Au plus simple, on peut définir l’ignorance comme l’absence de savoir. En ce qui concerne les sciences, deux cas sont possibles. Soit, il s'agit d'un savoir déjà connu que l'on a oublié ou laissé de côté. Soit, il s'agit de quelque chose qui est inconnu, ce qui marque tout simplement la limite du savoir.
L'ignorance, si elle est consciente d'elle-même, peut être le point de départ d'une enquête scientifique. Mais elle n'est jamais suffisante. Il faut qu'elle s'accompagne d'une volonté et d'une possibilité de connaitre. Le chercheur identifie un domaine dans lequel le savoir est pauvre ou inexistant. Il désigne un domaine d'ignorance ; ce qui l'amène à entreprendre une recherche.
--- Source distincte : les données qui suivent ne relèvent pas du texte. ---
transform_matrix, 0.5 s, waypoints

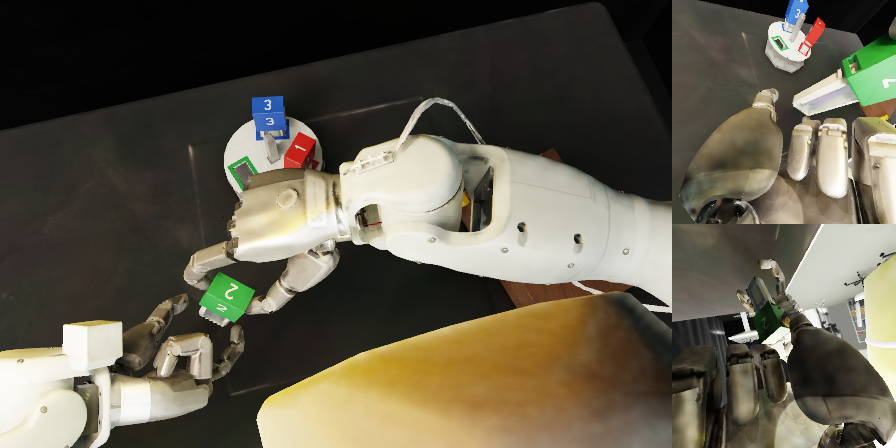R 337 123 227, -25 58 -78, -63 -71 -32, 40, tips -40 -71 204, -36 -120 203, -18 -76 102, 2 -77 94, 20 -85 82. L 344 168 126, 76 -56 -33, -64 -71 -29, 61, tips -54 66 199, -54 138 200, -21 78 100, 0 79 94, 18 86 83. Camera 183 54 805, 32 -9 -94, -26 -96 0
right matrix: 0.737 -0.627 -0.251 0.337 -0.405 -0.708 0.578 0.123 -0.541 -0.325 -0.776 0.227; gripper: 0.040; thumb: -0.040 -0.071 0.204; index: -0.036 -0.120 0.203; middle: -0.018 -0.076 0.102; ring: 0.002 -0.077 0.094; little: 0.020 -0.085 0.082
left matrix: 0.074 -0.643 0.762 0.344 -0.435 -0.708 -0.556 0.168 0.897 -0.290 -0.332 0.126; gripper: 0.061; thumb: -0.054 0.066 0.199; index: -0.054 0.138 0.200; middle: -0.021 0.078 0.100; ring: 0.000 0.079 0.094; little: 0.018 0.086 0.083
Cette forme d'ignorance est partielle, car il faut quand même arriver à désigner ce qui est inconnu, et donc en avoir une prescience.
L'ignorance peut être active, car certains domaines ne sont pas intégrés ou pas intégrables dans les cadres conceptuels, méthodologiques ou institutionnels de la science en cours. C'est le résultat de limitations dans les recherches en cours, de biais dans la sélection des sujets étudiés, ou encore de contraintes financières ou éthiques qui limitent les questions pouvant être posées. Sur un plan cognitif, l'absence de recherche peut venir du refus de la nouveauté, de l'impossibilité d'envisager ce qui contredit le paradigme accepté.
L'ignorance peut aussi concerner un savoir existant dans un domaine scientifique donné qui est oublié. La raison principale de ce type d'ignorance est l’absence de transmission du savoir. S’interroger sur l’absence de transmission d’un savoir d’un savoir inutile et périmé est de peu d’intérêt. Par contre, il est important, du point de vue de l'évolution des sciences et de la préservation de leur qualité, de comprendre pourquoi certains savoirs utiles, tombent dans l’oubli ou deviennent marginaux. Ils réapparaissent ensuite.
Il y a probablement un mélange de causes épistémologiques et sociologiques. La science demande des consensus et elle élimine en permanence un grand nombre de thèses hasardeuses. Parmi celles-ci certaines auraient mérité d'être poursuivies. Leur éloignement du paradigme admis associé à des influences sociopolitiques ne l'ont pas permis. C'est à l'historien et au sociologue de dire pourquoi des pistes de recherche sont abandonnées.